ESPE Abstracts (2016) 86 FC4.1

aGenetics Unit Universitat Pompeu Fabra, Hospital del Mar Research Institute (IMIM), Centro de Investigación Biomédica en Red de Enfermedades Raras (CIBERER-ISCIII), Barcelona, Spain; bDepartments of Pediatrics & Pediatric Endocrinology Hospital Infantil Universitario Niño Jesús-Universidad Autónoma de Madrid, Hospital de la Princesa Research Institute, Centro de Investigación Biomé, Madrid, Spain; cQuantitative Genomic Medicine Laboratories (qGenomics), Barcelona, Spain; dCentre de Recerca en Epidemiologia Ambiental (CREAL-ISGlobal), Centro de Investigación Biomédica en Red de Epidemiología y Salud Pública (CIBERESP-ISCIII), Barcelona, Spain


Background: Studies aimed at elucidating the pathophysiology of obesity consistently describe it as a highly heterogeneous disorder at both clinical and molecular level. Despite rare monogenic forms and several regions of susceptibility have been defined, the genetic causes underlying the disease remain largely unknown.
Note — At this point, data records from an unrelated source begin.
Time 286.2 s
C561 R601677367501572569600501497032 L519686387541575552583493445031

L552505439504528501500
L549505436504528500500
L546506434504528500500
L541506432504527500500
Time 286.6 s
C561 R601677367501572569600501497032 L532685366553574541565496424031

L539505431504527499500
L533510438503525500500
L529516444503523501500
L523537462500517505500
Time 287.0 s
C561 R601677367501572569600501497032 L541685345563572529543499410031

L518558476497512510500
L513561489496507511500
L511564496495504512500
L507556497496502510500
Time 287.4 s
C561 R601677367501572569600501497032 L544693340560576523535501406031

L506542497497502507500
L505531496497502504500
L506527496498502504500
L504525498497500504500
Objective and hypotheses: We aimed to identify novel genetic abnormalities in a cohort of Spanish children with severe non-syndromic early-onset obesity (EOO).
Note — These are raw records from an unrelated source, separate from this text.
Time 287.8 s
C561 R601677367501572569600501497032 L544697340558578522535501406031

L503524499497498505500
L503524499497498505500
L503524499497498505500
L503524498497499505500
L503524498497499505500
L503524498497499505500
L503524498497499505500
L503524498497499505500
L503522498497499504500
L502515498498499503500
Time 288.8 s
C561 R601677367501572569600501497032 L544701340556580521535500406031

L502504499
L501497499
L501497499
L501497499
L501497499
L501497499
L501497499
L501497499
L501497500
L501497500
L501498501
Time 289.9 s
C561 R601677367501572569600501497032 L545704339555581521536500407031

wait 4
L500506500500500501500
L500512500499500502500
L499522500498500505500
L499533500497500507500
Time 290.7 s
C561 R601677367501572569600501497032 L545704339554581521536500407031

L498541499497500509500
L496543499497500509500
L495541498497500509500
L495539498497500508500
Method: We obtained molecular karyotypes of 157 children with EOO. Large and rare CNVs were validated and segregated in the family. Results were replicated by MLPA in 323 EOO children and 480 controls. Additionally, 26 candidate genes (CNV-related or previously associated with EOO) were studied in both cohorts (480 subjects in each) by Next Generation Sequencing (NGS) using a pooled DNA strategy.
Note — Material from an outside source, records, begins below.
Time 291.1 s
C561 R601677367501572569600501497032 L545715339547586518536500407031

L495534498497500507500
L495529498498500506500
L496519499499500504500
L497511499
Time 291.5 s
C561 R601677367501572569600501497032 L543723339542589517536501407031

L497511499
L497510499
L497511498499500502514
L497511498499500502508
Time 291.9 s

Results: A higher burden of duplication-type CNVs was detected in EOO patients versus controls (OR =1.85, P-value =0.008). Likely pathogenic CNVs included duplications of glutamate receptors (GRIK1, GRM7), the X-linked gastrin-releasing peptide receptor (GRPR) and the NPY genes. By NGS focusing the analysis on rare variants, we identified a missense mutation in NPY, a nonsense mutation in GRIK1, and 5 missense mutations in GRPR in EOO cases, but no mutations in controls. In addition, a significantly higher burden of point mutations was also identified in candidate genes, remarkably MC4R, SIM1, FTO, BDNF NEGR1, PPARG and MC3R; we identified 30 rare variants in patients and 5 in controls (P=0.0001). The difference in the incidence of probable pathogenic variants (15 in patients vs 1 in controls) was also significant (P=0.0005).

Conclusion: Genetic variants highly contributing to the phenotype were identified in up to 12% of patients. Our data reinforce the role of the proopiomelanocortin pathway in the pathophysiology of EOO and bring to light genes that may carry highly penetrant obesogenic allele variants, like PPARG, BDNF, NPY or GRPR.